There is no escaping the fact that commercial buildings in Australia, by and large, have been becoming more resource efficient in recent years. This can be put down to greener technologies, greater transparency about performance, and industry dynamics that have encouraged competition and celebration of achievements. A slightly worrying side-effect is that the ‘greening’ of buildings has also contributed to a significant increase in technological complexity. As Adrian Leaman and Bill Bordass have warned for many years, “more and higher technology without a commensurate increase in management input is risky and a hole that many buildings fall into”. Technology can certainly be the environment’s friend, but it needs to be managed well.
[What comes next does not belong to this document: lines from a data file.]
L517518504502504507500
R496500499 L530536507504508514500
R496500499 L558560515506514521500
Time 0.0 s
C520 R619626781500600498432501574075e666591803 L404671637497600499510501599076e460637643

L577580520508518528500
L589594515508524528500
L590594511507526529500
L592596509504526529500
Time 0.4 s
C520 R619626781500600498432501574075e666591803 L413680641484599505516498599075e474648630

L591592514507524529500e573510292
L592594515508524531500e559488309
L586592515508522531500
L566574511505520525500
That’s why I am absolutely thrilled to be heading to the U.S. for four months next year to work with staff at the Lawrence Berkeley National Laboratory (LBNL) and UC Berkeley’s Center for the Built Environment under a Fulbright Scholarship. There is a growing recognition that the potential for greenhouse gas emission reductions from buildings may have been significantly underestimated considering, for many of the upgraded Australian commercial buildings, technology investments explain only half of the observed efficiency improvements. The other half – and arguably the more challenging part – is associated with human behaviour and motivation. If we can develop systematic approaches to help building operators achieve the full potential from their buildings, and do this at scale, the potential benefits are huge.

To give you a sense, if we conservatively assume that 30 percent of the word’s final energy demand is accounted for by the buildings sector, and that one third of that energy is used in non-residential buildings, it is possible that emissions can be cut by between one and three percent solely through effective behaviour-based approaches. Of the approximately 30 giga-tonnes of annual greenhouse gas emissions from fossil fuel and other sources globally, this might translate to between a 300 and 900 mega-tonne reduction – potentially larger than the entire Australian carbon account.
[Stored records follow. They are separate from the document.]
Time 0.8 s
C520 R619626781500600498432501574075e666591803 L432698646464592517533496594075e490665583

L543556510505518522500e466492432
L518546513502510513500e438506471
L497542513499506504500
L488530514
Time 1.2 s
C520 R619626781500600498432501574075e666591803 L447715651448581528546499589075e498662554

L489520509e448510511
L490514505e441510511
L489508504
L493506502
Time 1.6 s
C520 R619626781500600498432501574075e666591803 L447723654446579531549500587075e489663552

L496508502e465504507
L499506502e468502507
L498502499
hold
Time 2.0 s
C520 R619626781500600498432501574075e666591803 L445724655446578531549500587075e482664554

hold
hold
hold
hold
My objective in the U.S. will be to explore the relevance and replicability of the experiences we’ve gathered here at Buildings Alive working with commercial office buildings and link our talented and rapidly growing team of scientists and engineers at Buildings Alive and the University of Sydney’s IEQ Lab with leading researchers from the Energy Performance of Buildings group at LBNL and at the CBE at UC Berkeley. Together we will be seeking to draw on and support our industry partners’ deep practical hands-on experience running buildings so we can provide a stronger evidence base for decisions in Australia, the U.S and elsewhere.

We all recognise that advanced economies contain more than 750 million square metres of existing institutional-grade office buildings (Australia about 25 million, USA about 350 million) and that even though only 5 percent of commercial facilities are larger than 5,000 m2, they represent more than 50 percent of total floor area. Furthermore, an increasing body of evidence suggests better managed office buildings lead to more productive occupants, so there is potentially much also to be gained from improving the performance of an industry that plays such a crucial role in servicing the Australian and U.S. economies.